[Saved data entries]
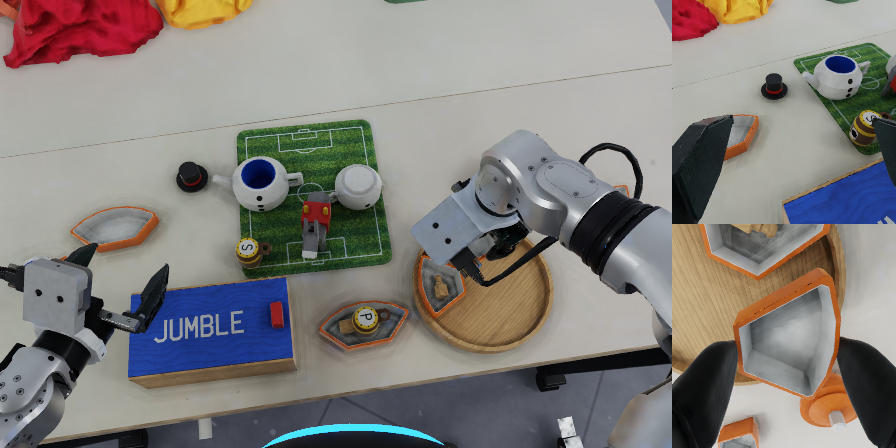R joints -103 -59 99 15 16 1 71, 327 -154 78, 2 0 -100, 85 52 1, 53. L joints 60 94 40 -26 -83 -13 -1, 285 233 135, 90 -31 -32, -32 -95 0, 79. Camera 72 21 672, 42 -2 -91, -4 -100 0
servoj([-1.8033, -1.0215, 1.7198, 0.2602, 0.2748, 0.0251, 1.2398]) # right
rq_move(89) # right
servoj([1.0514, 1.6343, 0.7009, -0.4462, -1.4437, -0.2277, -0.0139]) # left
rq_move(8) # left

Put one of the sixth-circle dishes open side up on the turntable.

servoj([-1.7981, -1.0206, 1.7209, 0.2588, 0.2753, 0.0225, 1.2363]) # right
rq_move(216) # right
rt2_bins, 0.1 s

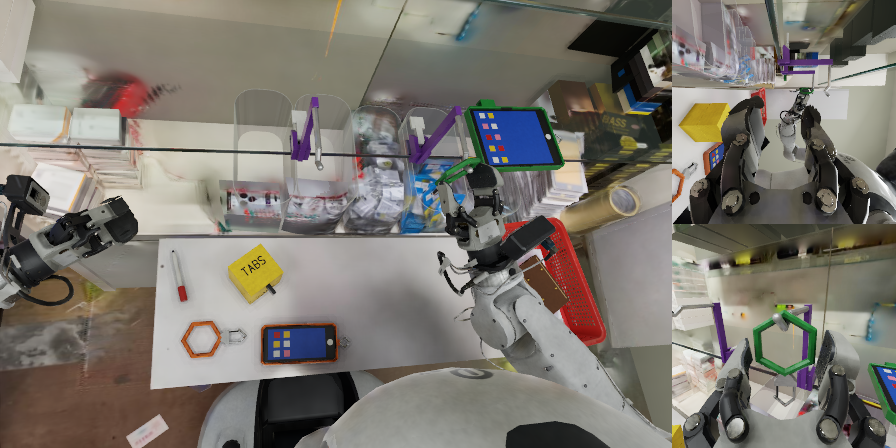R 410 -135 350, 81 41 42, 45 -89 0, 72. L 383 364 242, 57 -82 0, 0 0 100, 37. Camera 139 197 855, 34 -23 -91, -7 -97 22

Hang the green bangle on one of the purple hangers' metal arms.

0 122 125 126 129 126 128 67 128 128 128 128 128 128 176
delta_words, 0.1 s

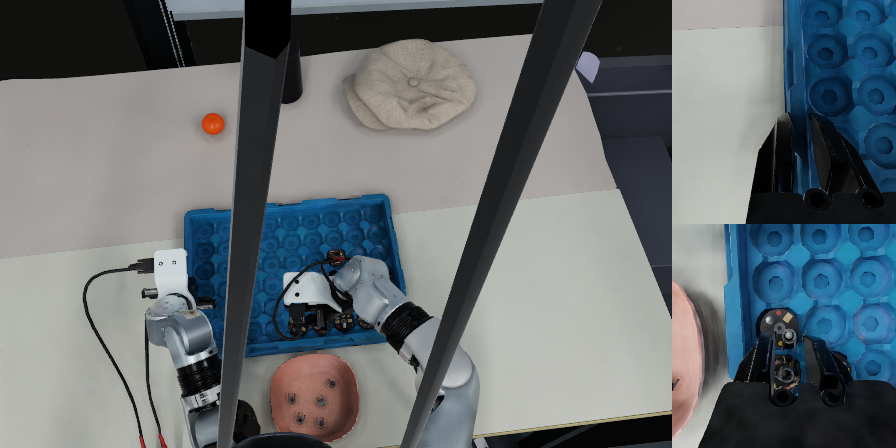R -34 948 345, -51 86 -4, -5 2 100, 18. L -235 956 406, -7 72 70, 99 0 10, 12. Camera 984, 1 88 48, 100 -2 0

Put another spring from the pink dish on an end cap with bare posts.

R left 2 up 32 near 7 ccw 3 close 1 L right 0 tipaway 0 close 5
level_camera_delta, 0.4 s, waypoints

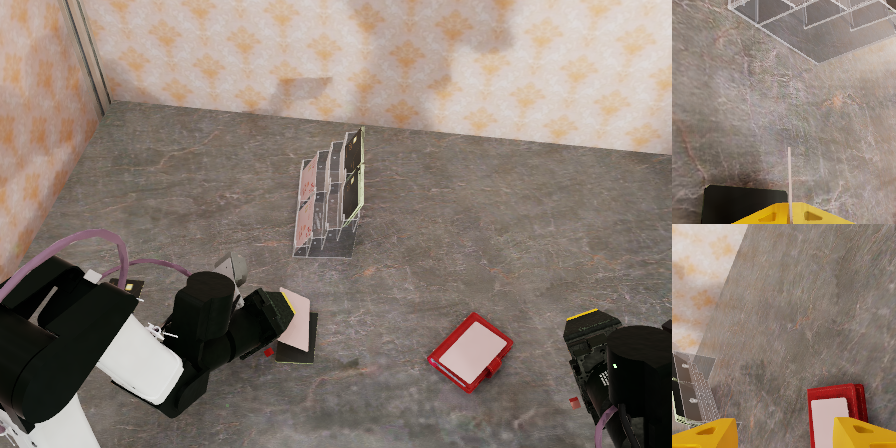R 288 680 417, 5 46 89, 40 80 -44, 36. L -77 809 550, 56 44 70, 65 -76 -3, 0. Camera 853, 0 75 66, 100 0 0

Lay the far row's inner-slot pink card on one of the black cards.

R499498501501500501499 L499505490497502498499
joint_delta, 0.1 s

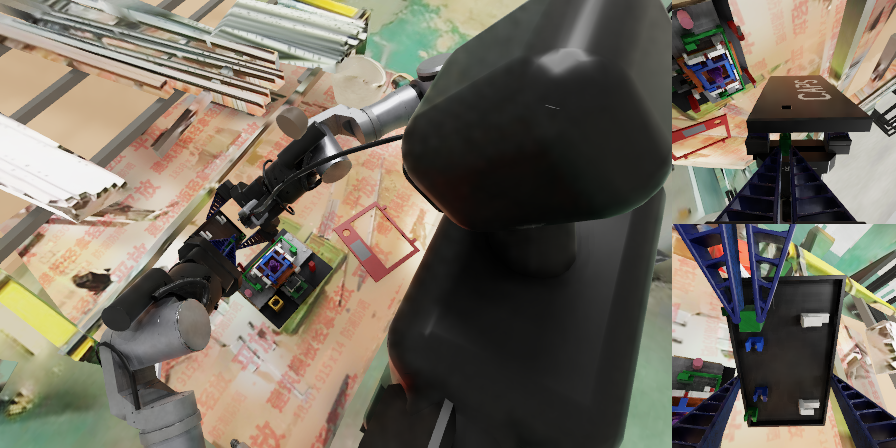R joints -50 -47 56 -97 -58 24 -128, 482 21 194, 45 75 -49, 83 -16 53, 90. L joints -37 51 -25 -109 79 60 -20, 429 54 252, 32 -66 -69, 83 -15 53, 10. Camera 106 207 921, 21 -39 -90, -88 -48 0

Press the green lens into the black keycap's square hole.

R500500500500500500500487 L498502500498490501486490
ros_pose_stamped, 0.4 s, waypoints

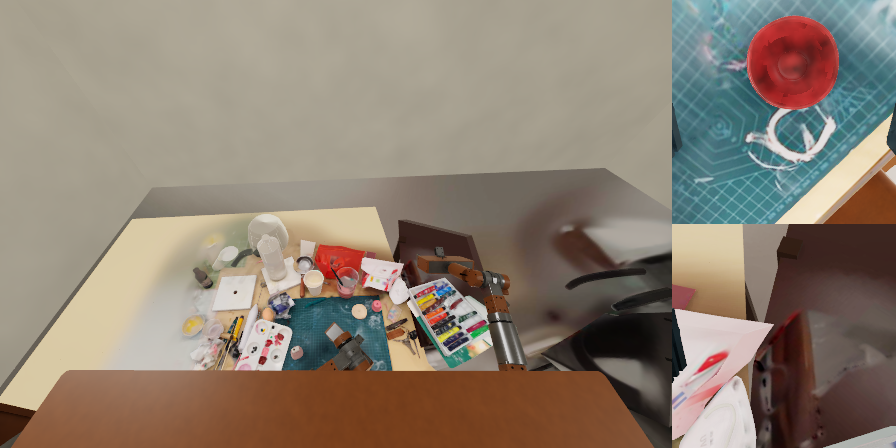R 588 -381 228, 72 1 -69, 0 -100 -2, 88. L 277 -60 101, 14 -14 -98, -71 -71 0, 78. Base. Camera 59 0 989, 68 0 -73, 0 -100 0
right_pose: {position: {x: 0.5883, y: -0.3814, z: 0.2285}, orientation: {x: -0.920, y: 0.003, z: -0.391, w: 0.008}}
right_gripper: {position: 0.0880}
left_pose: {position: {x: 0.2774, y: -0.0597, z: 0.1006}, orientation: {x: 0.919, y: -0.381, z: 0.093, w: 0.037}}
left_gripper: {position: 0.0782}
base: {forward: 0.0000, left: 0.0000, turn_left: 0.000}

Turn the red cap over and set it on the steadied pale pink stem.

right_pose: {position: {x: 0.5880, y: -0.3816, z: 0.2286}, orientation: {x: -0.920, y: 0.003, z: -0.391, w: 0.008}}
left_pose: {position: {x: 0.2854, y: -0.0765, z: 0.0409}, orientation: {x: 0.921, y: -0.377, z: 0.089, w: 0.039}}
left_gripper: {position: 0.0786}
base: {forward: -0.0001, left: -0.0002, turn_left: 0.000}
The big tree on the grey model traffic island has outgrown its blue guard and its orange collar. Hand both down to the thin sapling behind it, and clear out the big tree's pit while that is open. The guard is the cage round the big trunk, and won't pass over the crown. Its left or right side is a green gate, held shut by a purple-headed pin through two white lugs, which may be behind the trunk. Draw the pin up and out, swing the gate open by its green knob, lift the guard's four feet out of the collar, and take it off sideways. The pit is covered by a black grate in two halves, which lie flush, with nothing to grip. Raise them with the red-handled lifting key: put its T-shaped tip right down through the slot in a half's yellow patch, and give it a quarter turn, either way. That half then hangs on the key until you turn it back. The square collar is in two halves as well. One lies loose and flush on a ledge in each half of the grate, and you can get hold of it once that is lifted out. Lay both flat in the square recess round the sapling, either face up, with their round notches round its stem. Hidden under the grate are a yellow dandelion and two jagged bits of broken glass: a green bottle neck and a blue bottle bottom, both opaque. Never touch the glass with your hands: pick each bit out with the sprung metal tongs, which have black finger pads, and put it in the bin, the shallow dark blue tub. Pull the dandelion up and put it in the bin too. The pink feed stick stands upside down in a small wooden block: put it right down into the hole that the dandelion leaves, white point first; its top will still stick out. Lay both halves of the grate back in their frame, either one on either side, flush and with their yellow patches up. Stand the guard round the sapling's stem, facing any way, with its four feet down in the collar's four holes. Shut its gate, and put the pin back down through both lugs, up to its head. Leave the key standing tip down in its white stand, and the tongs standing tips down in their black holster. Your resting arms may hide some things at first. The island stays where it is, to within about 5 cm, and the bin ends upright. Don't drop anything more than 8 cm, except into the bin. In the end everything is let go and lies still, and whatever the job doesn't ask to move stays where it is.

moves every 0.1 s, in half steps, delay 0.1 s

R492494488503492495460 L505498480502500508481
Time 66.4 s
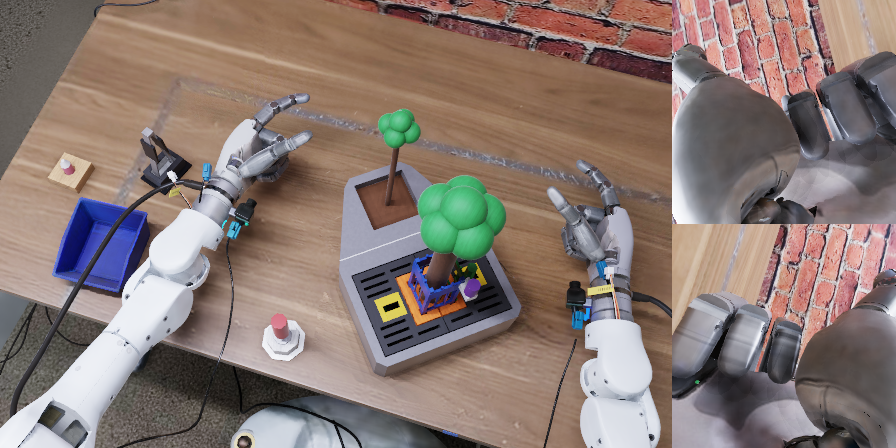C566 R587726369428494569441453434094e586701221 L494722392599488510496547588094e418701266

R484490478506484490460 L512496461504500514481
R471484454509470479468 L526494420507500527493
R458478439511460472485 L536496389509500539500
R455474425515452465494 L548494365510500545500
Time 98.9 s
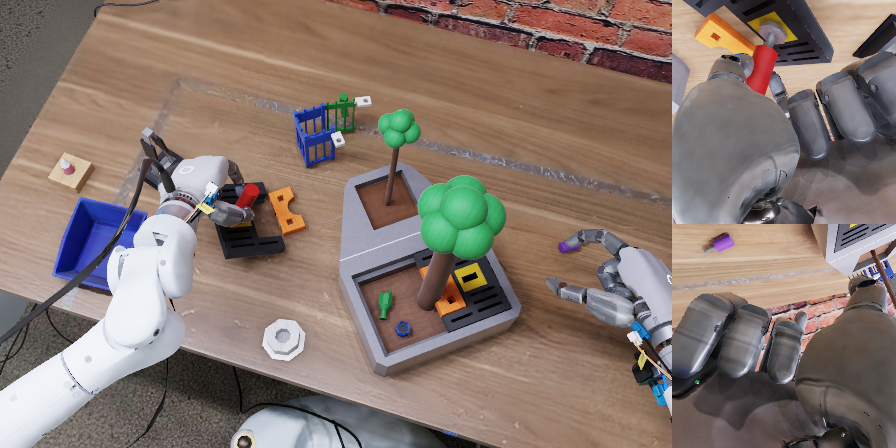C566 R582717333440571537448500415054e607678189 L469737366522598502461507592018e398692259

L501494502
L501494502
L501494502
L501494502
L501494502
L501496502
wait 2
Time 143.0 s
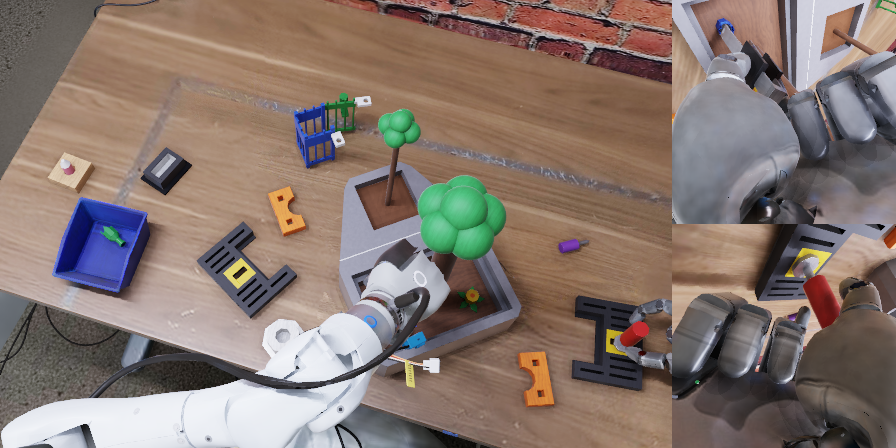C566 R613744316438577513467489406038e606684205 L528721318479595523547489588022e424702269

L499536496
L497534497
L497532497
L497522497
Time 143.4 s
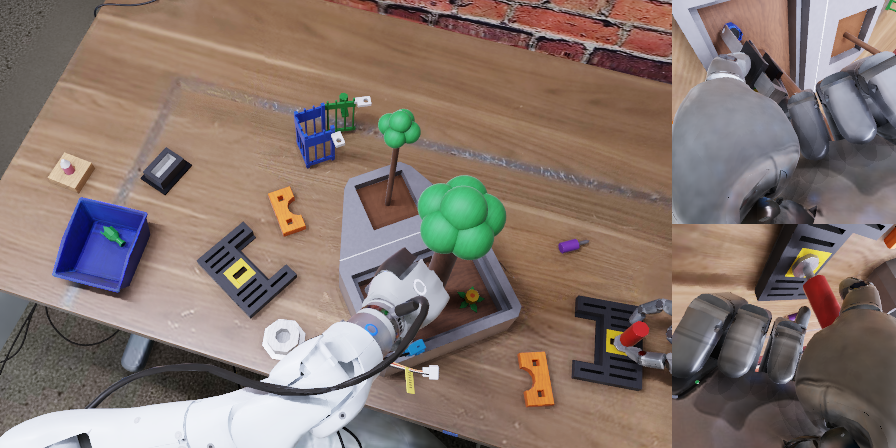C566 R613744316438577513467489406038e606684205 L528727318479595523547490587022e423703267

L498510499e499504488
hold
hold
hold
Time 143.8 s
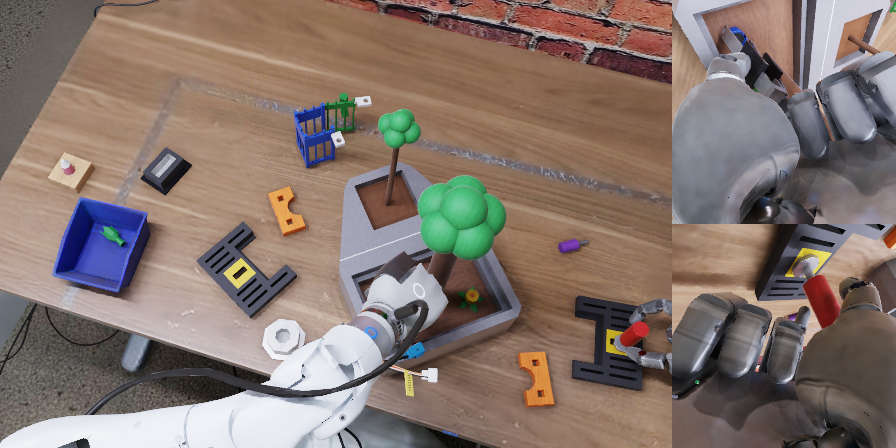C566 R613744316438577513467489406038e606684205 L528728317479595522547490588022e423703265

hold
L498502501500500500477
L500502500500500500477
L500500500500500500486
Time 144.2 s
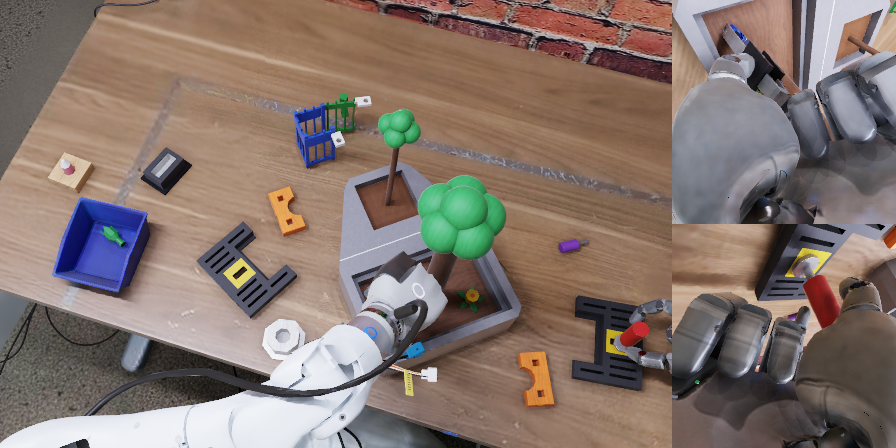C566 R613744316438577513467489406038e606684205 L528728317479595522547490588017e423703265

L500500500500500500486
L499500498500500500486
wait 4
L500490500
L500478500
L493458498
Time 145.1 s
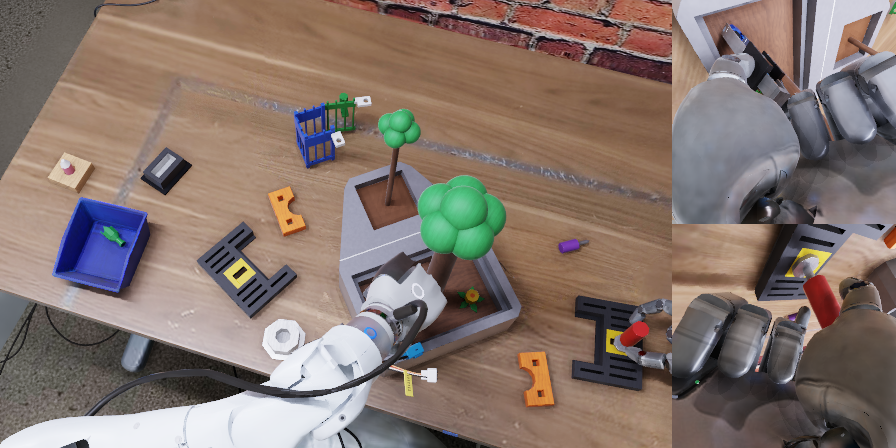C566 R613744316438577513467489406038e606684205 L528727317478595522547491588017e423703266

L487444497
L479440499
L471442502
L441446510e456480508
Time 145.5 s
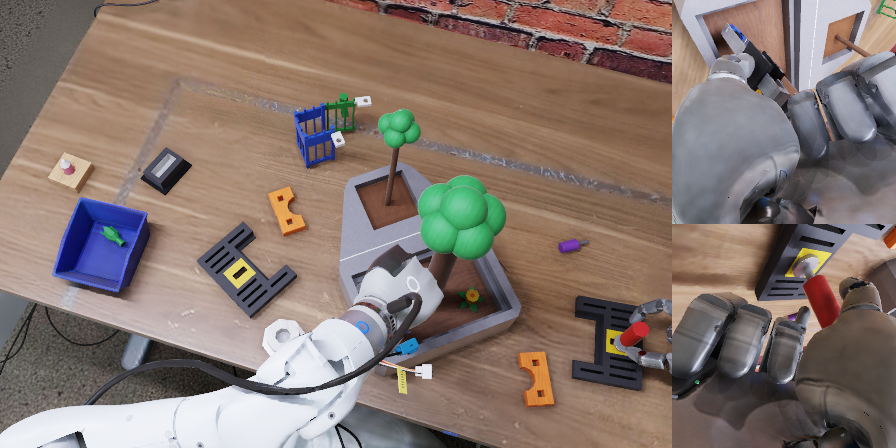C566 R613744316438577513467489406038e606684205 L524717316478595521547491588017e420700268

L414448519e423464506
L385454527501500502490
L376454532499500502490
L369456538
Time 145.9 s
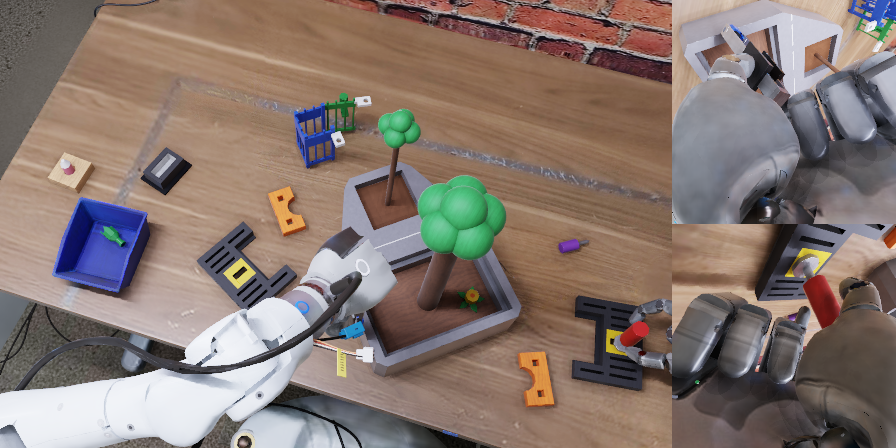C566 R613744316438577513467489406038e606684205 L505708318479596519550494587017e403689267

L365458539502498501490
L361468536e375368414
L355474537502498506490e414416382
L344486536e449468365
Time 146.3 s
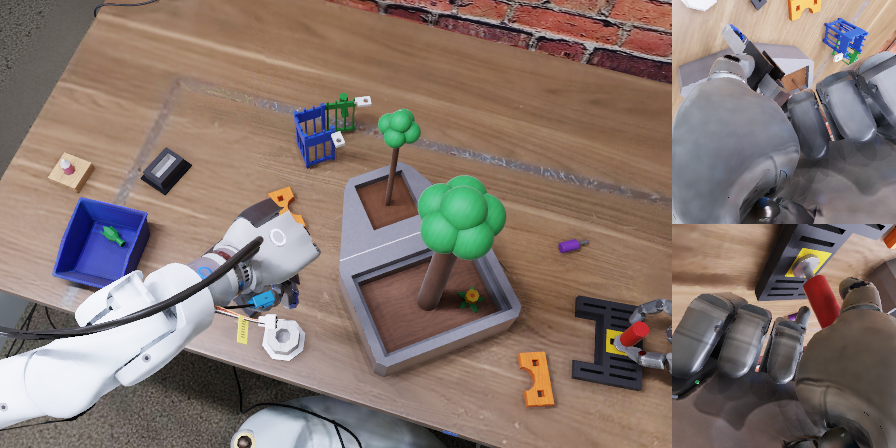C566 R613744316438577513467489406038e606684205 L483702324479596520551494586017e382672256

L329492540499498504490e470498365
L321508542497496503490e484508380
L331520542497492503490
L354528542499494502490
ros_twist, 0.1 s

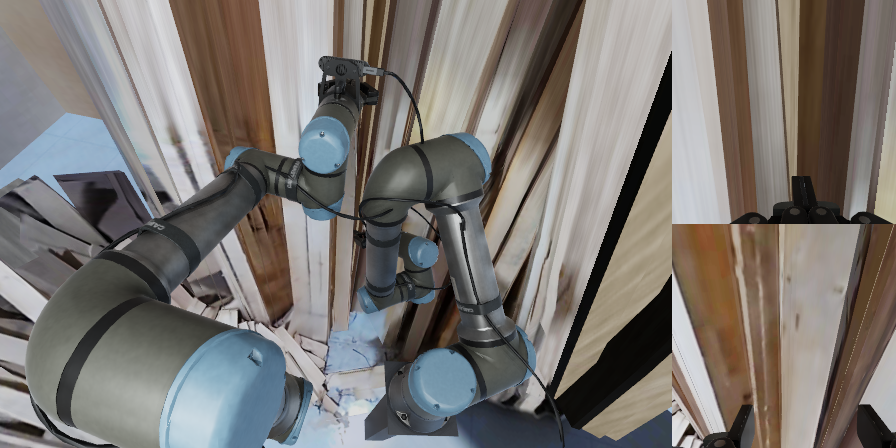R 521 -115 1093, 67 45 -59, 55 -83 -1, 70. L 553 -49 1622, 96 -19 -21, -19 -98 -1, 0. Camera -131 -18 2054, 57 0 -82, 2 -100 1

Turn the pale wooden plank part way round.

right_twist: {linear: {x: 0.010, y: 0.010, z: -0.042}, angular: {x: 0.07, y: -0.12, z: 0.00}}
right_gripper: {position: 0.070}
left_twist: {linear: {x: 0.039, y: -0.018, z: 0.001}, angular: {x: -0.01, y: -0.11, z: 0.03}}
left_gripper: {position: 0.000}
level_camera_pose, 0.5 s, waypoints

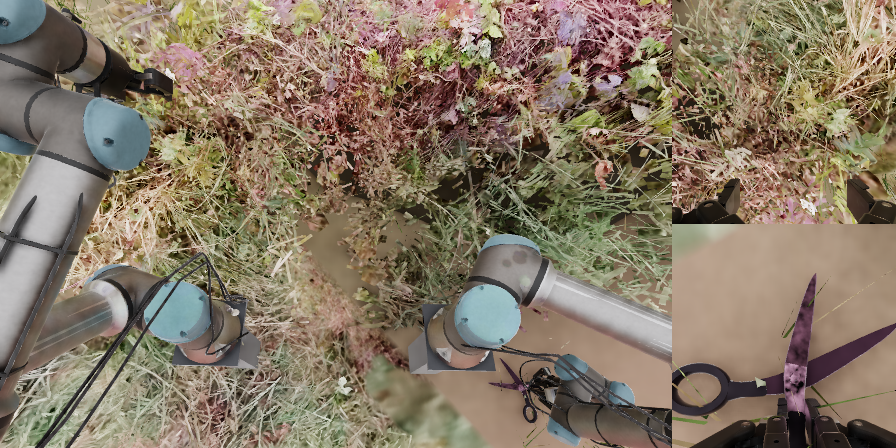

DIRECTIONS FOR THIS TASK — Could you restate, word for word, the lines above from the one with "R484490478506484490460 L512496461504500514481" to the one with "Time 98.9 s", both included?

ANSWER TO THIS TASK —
R484490478506484490460 L512496461504500514481
R471484454509470479468 L526494420507500527493
R458478439511460472485 L536496389509500539500
R455474425515452465494 L548494365510500545500
Time 98.9 s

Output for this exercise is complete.